Rimanendo in tema di rinuncia, specie quando si abbia un approccio patrimonialistico dei diritti sul sepolcro, come, se esso rientri nell’asse ereditario, la rinuncia all’eredità, oltre che dover osservare le forme stabilite dall’art. 519 C. C., non può che essere se non universale, riguardando l’intero asse ereditario (e non solo il sepolcro o, più specificatamente, il manufatto sepolcrale a sistema di tumulazione), non potendo la rinuncia all’eredità essere sottoposta a condizioni, a termini, né essere parziale (art. 520 C.C.).
[12] Situazione che può aversi con maggiore frequenza quando il concessionario sia deceduto e non vi sia stato, o non vi sia stato ancora, il subentro di taluni appartenenti alla famiglia nella qualità, a loro volta, di concessionari, determinando una situazione di comunione indivisa con obbligazioni solidali tra le diverse persone interessate.

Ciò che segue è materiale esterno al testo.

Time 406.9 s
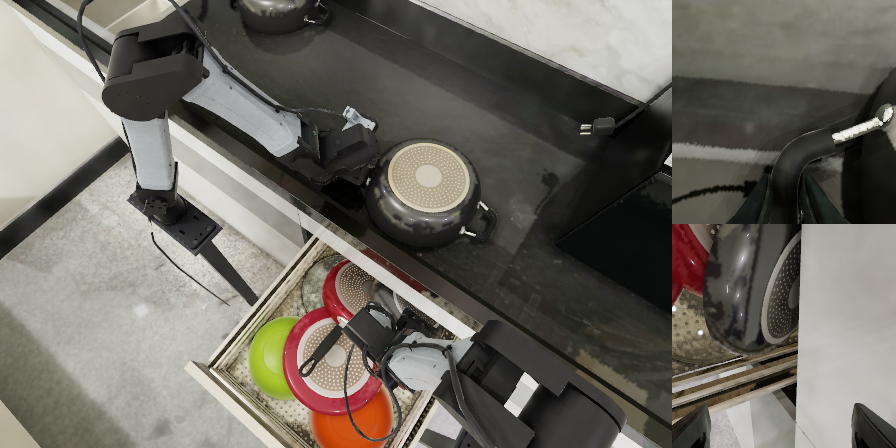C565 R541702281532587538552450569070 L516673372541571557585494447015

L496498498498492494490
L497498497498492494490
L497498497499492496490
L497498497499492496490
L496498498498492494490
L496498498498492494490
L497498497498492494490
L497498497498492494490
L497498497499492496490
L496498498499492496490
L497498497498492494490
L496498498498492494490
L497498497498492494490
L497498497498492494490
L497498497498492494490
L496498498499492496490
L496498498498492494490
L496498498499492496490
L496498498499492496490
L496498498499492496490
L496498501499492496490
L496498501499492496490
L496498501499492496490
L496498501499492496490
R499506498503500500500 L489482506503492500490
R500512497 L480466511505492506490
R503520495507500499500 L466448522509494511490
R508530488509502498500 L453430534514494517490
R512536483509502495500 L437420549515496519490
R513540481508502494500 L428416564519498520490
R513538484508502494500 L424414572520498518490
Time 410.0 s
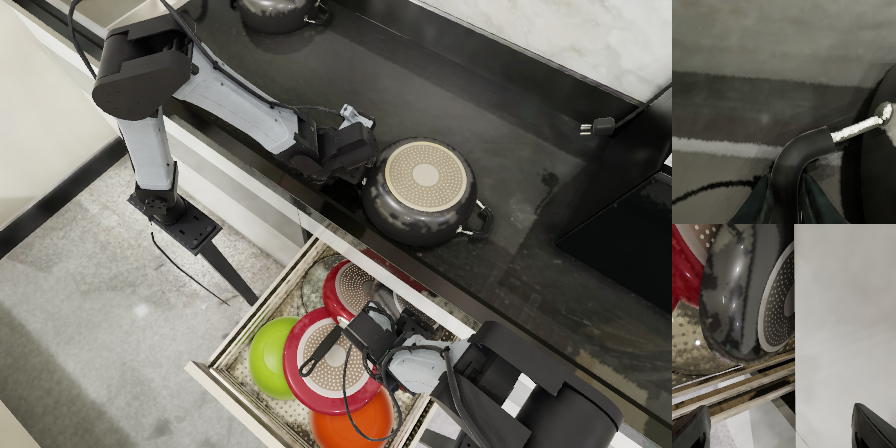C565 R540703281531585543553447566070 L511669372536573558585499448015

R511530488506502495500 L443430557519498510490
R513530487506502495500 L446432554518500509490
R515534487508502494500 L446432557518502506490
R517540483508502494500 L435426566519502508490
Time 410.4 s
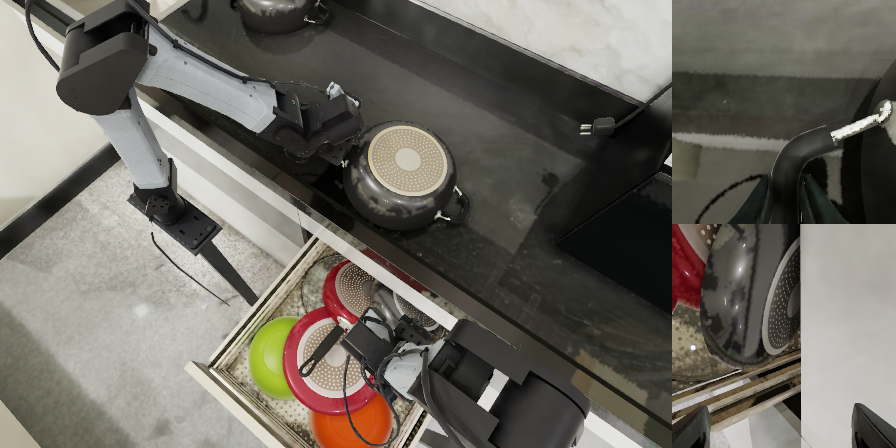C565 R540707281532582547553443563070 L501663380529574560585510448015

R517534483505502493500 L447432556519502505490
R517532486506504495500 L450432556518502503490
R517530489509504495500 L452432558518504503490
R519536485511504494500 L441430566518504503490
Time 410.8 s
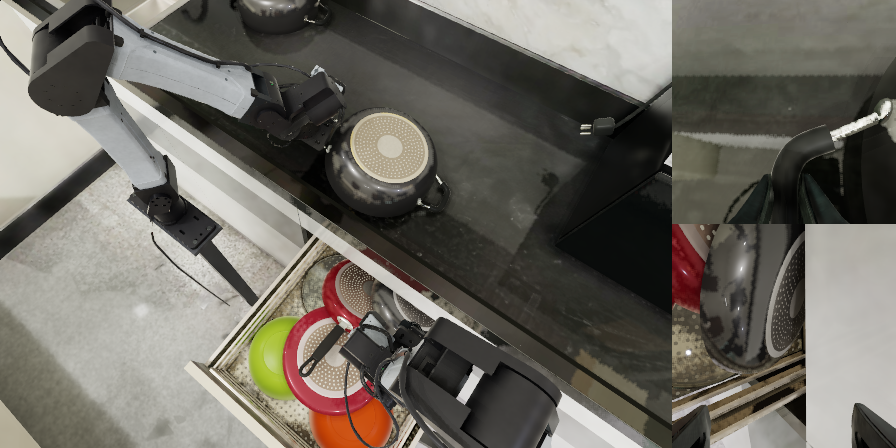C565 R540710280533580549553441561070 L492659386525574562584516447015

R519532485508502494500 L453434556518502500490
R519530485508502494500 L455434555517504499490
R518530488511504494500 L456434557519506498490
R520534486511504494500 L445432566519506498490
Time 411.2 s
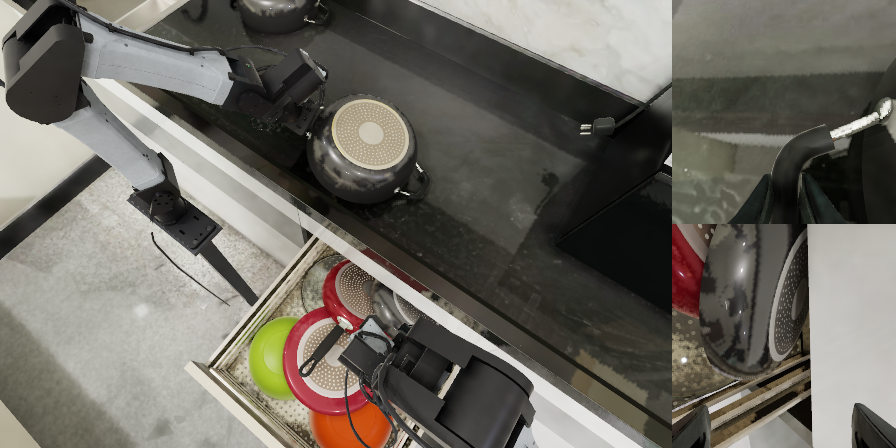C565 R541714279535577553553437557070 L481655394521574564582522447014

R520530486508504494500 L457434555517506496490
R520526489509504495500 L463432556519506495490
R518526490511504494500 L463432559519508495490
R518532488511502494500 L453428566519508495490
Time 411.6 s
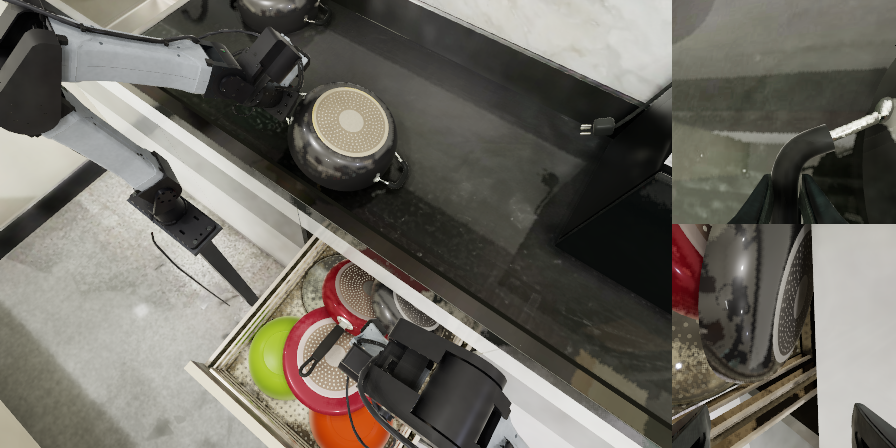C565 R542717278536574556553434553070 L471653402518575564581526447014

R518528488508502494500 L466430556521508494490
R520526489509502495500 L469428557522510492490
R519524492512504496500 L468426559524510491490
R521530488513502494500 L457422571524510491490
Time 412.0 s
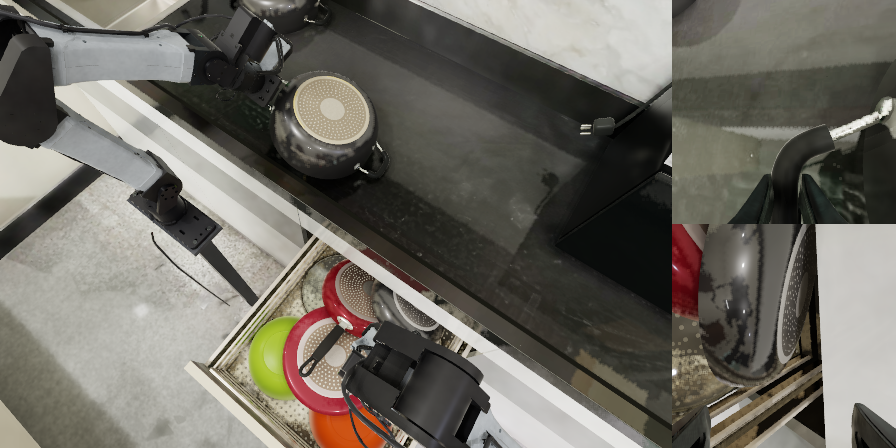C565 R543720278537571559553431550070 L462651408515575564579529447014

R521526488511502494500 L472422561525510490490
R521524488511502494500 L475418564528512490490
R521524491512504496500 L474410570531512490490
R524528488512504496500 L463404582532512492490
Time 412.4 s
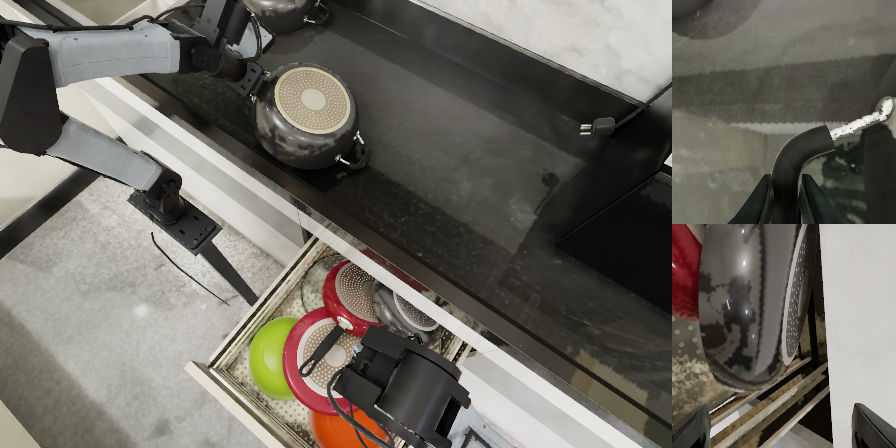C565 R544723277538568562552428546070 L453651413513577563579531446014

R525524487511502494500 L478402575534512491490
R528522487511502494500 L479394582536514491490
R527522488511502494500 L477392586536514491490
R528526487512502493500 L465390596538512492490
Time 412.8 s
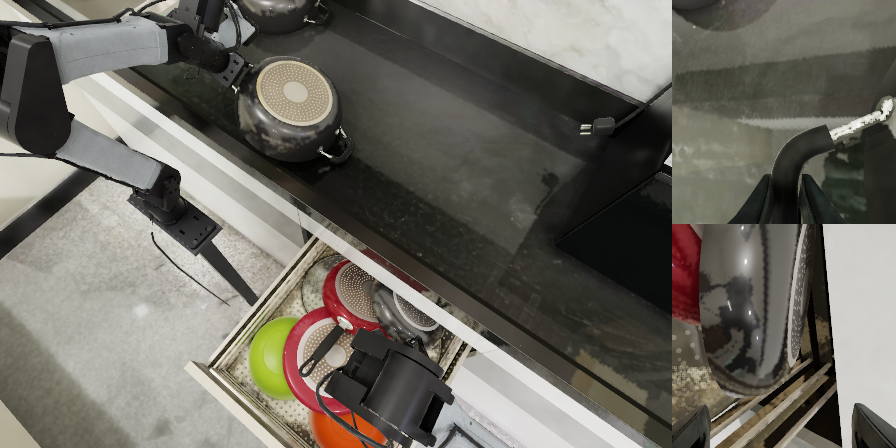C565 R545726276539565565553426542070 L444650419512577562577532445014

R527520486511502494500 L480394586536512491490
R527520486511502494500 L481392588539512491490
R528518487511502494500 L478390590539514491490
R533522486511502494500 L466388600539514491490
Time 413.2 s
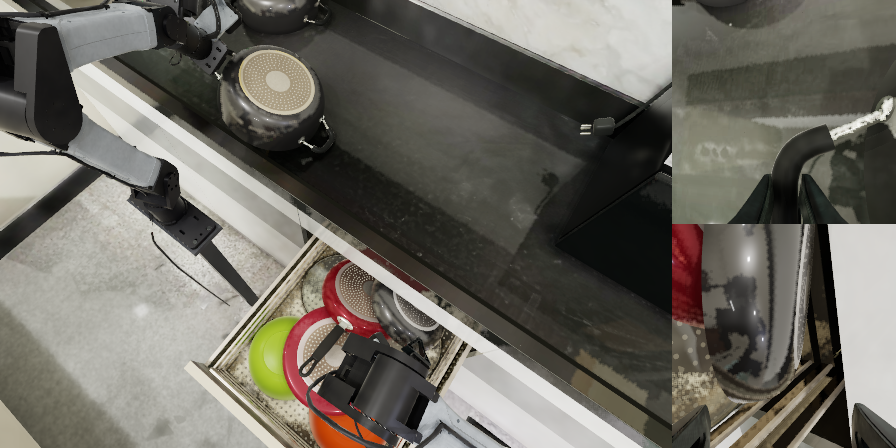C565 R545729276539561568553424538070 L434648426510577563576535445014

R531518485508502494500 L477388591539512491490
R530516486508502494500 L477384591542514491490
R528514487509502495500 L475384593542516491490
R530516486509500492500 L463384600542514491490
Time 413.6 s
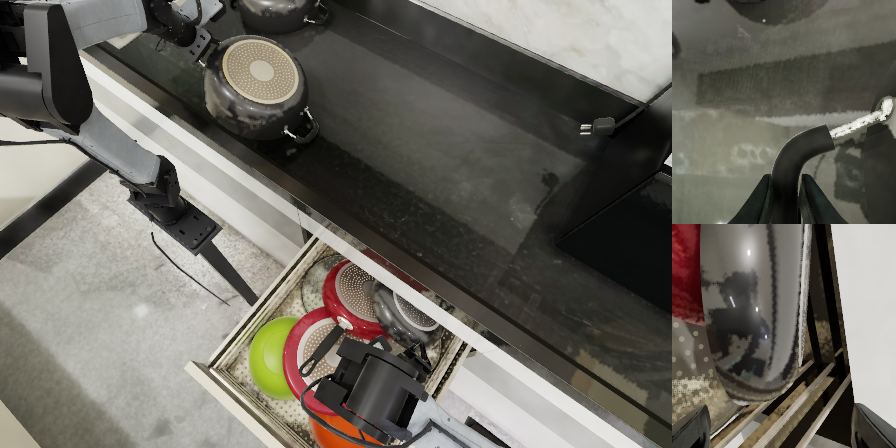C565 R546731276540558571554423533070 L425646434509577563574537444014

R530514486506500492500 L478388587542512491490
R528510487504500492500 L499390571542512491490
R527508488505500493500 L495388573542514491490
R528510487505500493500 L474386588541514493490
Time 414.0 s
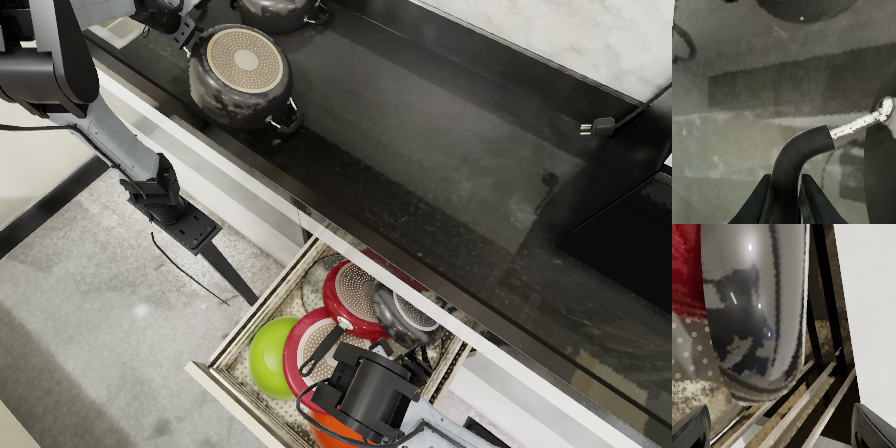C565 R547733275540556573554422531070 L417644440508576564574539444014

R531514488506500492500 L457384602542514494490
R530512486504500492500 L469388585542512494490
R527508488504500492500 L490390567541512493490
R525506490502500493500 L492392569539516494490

Cosa ancora maggiormente frequente, quando il sepolcro sia saturo o pressoché saturo, per cui la probabilità di “utilizzo” (accoglimento del feretro) appaia o remota o perfino da escludere.
Se subentro non vi sia stato, facendo assumere a quelle che, prima erano persone appartenenti alla famiglia del concessionario la qualità (a propria volta) di concessionari o il Regolamento comunale di polizia mortuaria neppure regoli l’istituto del subentro o, quando le regoli, conservando la qualità di concessionario nel c.d. fondatore del sepolcro (ipotesi non da escludere, dato che l’una o l’altra previsione regolamentare può avere effetti sull’ambito, ed estensione, delle persone qualificabili quali appartenenti alla famiglia del concessionario), va ricordato come l’art. 63 D.P.R. 10 settembre 1990, n. 285 e s.m. operi nei confronti dei concessionari (e non delle persone appartenenti alla famiglia di questi).
[13] Auto-imposizione dei vincoli, che necessariamente deve precedere l’istanza di concessione, poiché la prova dell’avvenuta trascrizione (art. 2643 C. C.) è essenziale corredo dell’istanza stessa, dato che la sua assenza non consentirebbe di procedere all’istruttoria preliminare, alla luce di quanto stabilito dal comma 3 del citato art. 104 D.P.R. 10 settembre 1990, n. 285 e s.m.